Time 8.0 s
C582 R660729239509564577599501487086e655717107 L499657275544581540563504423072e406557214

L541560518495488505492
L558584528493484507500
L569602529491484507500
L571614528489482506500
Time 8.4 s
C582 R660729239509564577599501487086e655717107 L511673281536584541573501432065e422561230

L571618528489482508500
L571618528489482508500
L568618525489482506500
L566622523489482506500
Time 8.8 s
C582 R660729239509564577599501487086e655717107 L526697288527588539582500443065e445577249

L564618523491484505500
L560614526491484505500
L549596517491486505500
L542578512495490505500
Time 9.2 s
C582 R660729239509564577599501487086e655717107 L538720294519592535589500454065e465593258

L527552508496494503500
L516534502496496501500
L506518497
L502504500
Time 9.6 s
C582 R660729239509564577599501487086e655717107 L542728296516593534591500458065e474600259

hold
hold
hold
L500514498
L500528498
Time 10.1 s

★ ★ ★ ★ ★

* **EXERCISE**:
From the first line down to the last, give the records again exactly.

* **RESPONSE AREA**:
Time 8.0 s
C582 R660729239509564577599501487086e655717107 L499657275544581540563504423072e406557214

L541560518495488505492
L558584528493484507500
L569602529491484507500
L571614528489482506500
Time 8.4 s
C582 R660729239509564577599501487086e655717107 L511673281536584541573501432065e422561230

L571618528489482508500
L571618528489482508500
L568618525489482506500
L566622523489482506500
Time 8.8 s
C582 R660729239509564577599501487086e655717107 L526697288527588539582500443065e445577249

L564618523491484505500
L560614526491484505500
L549596517491486505500
L542578512495490505500
Time 9.2 s
C582 R660729239509564577599501487086e655717107 L538720294519592535589500454065e465593258

L527552508496494503500
L516534502496496501500
L506518497
L502504500
Time 9.6 s
C582 R660729239509564577599501487086e655717107 L542728296516593534591500458065e474600259

hold
hold
hold
L500514498
L500528498
Time 10.1 s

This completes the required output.